Making bombs will only destroy. It doesn’t matter whether or not we use them. They will destroy us either way.

— Arundhati Roy

Arundhati Roy, 2013

 With that remark, first published in 1998, Indian writer Arundhati Roy shows herself to be walking along the same path German thinker Martin Heidegger walked more than fifty years earlier. In his “Memorial Address” of October 30, 1955, at the 175th anniversary of the composer Conradin Kreutzer, his regional predecessor, in Heidegger’s hometown of Messkirch, Germany, Heidegger at one point said (in my own translation):

            For the time being, to be sure—we don’t know for how long—humanity finds itself on this earth in a dangerous situation. Why? Only because, unexpectedly a third World War could break out, one that could have the complete annihilation of humankind and the destruction of the earth as a consequence? No. In the Atomic Age a far greater danger threatens—exactly then, when the danger of a third World War is averted. A bizarre assertion. To be sure, but strange only so long as we do not reflect.

            To what extent does the just spoken claim hold? It holds insofar as the revolution of technology that unfolds in the Atomic Age can so enchain, bewitch, bedazzle, and blind humanity that one day only calculative thinking will continue to matter and to be exercised.

  What great danger would then draw near? Then the best and most efficiently skillful intelligence for planning and invention would go together with indifference toward reflection—that is, total thoughtlessness. And then? Then humanity would have denied and thrown away what is most proper to it, namely, the reflective thinking that is its definitive nature. Thus, what matters is to save this definitive human nature. Thus, what matters is to keep reflective thinking awake. 
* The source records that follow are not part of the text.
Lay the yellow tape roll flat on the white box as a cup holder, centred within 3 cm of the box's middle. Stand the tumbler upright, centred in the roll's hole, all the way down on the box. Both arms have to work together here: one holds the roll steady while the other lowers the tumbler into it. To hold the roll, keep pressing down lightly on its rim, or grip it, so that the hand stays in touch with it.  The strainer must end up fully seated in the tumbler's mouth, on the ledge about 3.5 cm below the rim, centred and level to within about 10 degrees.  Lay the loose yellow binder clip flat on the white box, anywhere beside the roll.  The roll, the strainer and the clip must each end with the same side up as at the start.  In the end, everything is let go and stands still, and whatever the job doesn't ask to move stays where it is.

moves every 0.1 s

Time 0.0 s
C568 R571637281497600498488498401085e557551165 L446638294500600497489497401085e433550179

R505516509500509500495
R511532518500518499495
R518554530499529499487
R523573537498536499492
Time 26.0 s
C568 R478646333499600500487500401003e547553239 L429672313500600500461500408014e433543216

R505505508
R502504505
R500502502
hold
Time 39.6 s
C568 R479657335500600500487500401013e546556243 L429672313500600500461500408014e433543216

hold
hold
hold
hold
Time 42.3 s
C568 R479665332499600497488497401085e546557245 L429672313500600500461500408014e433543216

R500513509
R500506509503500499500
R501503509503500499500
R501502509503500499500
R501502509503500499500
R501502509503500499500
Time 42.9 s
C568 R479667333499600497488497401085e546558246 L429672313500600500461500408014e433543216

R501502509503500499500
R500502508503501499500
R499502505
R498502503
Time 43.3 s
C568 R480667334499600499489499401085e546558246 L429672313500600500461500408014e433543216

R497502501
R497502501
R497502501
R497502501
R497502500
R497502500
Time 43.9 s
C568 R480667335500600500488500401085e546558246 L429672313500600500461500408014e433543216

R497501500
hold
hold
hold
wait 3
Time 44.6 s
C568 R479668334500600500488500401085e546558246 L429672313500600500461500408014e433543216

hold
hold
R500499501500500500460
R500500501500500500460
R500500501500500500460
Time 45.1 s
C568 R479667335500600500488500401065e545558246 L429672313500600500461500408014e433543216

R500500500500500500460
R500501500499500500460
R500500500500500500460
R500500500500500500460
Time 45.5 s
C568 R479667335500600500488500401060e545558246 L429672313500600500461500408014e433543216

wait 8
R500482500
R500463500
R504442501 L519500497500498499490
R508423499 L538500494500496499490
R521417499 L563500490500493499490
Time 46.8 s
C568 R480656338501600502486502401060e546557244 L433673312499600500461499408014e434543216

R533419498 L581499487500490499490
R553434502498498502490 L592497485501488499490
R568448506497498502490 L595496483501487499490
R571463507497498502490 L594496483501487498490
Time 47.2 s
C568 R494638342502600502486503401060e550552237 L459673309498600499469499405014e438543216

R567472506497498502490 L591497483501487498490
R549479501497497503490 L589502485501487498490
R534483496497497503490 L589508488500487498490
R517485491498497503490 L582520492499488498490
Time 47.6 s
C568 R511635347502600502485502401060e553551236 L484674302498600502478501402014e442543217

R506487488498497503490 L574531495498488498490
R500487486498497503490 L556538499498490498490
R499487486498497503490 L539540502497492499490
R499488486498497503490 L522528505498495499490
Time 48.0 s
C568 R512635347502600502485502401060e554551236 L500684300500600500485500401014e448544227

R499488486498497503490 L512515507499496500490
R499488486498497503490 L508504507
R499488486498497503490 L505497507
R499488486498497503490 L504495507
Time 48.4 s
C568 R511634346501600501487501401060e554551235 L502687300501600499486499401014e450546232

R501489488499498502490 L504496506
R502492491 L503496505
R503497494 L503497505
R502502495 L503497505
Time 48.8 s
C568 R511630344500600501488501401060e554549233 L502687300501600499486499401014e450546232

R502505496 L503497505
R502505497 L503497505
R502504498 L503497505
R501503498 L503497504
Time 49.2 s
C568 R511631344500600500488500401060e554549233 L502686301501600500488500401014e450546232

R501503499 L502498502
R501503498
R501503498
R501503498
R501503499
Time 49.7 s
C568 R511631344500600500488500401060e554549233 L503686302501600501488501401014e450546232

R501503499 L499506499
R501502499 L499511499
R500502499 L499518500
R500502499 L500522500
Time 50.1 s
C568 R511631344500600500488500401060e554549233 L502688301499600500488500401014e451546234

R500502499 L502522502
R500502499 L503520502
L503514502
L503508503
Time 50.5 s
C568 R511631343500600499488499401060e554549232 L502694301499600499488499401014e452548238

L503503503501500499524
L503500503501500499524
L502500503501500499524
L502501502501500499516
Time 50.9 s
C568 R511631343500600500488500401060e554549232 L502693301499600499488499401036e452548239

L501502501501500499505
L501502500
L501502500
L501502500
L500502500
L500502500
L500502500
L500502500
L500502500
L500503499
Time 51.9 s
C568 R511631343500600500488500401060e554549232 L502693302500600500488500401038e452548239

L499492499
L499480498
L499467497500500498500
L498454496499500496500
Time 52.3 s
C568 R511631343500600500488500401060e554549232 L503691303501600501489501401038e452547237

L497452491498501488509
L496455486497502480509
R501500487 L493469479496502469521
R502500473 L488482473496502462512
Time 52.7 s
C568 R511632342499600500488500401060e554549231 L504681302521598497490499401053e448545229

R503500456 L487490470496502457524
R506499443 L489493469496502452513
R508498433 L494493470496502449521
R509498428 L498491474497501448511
Indeed, insofar as the bombs we make remain in their hangers, that very fact becomes our most effective soporific. It keeps us locked in the delusion that everything is just fine, so long as we somehow—through international conferences, treaties, brinksmanship, mutual threats, or whatever other means we come up with—manage not to blow ourselves up, along with the earth we all jointly inhabit. The more deeply we sink into that delusion, however, the less chance remains that we can salvage anything human in our once shared humanity.

That, in short, is truly our greatest danger:  the danger of all of us human beings, collectively and individually, losing our very humanity.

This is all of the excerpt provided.